Looking at the Ray docs I see a note on https://docs.ray.io/en/latest/data/api/doc/ray.data.Dataset.write_parquet.html saying

If pyarrow can’t represent your data, this method errors.

So this is happening in your case as there is no option currently to consume PyTorch tensors in PyArrow. If I understand correctly, Ray is going through pandas (and pandas is using pyarrow) to write the dataset to parquet file and because torch tensors are not recognised by pyarrow you get an error.

One option would be to use torch tensor as a NumPy ndarray (only a view, if I understand correctly https://pytorch.org/docs/stable/generated/torch.Tensor.numpy.html)

In [1]: import ray
   ...: import torch
   ...: ds_test = ray.data.from_items([{"nested": {"tensor_a": torch.zeros(5).numpy(), "tensor_b": torch.zeros(5).numpy()}}])
2023-11-13 12:48:11,823 INFO worker.py:1673 -- Started a local Ray instance.

In [2]: ds_test.write_parquet("test_parquet")
2023-11-13 12:48:15,472 INFO streaming_executor.py:104 -- Executing DAG InputDataBuffer[Input] -> TaskPoolMapOperator[Write]
...

In [3]: import pyarrow as pa

In [4]: pa.parquet.read_table("test_parquet").to_pandas()
Out[4]: 
                                              nested
0  {'tensor_a': [0.0, 0.0, 0.0, 0.0, 0.0], 'tenso...
1  {'tensor_a': [0.0, 0.0, 0.0, 0.0, 0.0], 'tenso...
2  {'tensor_a': [0.0, 0.0, 0.0, 0.0, 0.0], 'tenso...

It would be nice to be able to convert these kind of data to numpy arrays (or even fixed shape tensor in the nested case) on our side, what do you think @jorisvandenbossche ?

jorisvandenbossche commented 11 months ago

I think it would probably make sense to support any "array-like" (defined by some protocol, eg __array_interface__ or __dlpack__) instead of only numpy arrays.

At the moment this fails in the TypeInferrer for python objects. We have the following for sequence like objects:

https://github.com/apache/arrow/blob/160d45c251b5041b9688ff68c3a7c5e091a50989/python/pyarrow/src/arrow/python/inference.cc#L400-L409

So we currently support sets, lists, tuples and ndarrays (PyArray_Check is from the numpy C API to check for numpy ndarrays).

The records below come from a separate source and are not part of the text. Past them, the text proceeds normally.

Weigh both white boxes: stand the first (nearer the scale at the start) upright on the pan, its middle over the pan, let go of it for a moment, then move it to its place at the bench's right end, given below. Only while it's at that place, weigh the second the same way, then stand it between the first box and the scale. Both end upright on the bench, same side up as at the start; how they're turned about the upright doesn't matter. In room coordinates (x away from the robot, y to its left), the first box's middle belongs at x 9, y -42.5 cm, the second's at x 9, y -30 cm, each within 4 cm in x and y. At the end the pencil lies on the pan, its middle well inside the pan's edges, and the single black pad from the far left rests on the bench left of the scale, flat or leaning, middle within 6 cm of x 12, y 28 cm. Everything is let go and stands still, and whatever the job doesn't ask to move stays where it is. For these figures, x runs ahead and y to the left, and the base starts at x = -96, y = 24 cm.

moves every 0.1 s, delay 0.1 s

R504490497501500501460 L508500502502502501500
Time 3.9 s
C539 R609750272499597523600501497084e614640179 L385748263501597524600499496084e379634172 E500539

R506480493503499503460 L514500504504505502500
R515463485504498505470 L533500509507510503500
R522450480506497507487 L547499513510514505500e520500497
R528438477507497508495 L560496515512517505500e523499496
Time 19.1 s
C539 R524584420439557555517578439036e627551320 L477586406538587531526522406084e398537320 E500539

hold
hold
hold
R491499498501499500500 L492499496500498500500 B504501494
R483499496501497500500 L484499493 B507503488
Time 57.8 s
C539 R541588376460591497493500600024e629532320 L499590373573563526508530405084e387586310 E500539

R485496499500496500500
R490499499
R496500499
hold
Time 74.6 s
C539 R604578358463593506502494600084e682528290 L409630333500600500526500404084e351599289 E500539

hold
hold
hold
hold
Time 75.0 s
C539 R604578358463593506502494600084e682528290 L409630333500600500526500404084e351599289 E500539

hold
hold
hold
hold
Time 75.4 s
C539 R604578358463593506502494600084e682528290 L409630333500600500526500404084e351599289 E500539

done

jorisvandenbossche commented 11 months ago

And note that this has not directly to do with being nested, also for a flat list of pytorch tensors, you will get the same issue:

In [3]: pa.array([torch.zeros(5), torch.zeros(5)])
...
ArrowInvalid: Could not convert tensor([0., 0., 0., 0., 0.]) with type Tensor: did not recognize Python value type when inferring an Arrow data type

(but nesting in a dictionary makes it certainly harder to work around this, for the non-nested version above you can create a ListArray or FixedShapeTensorArray from a single dim+1 torch tensor)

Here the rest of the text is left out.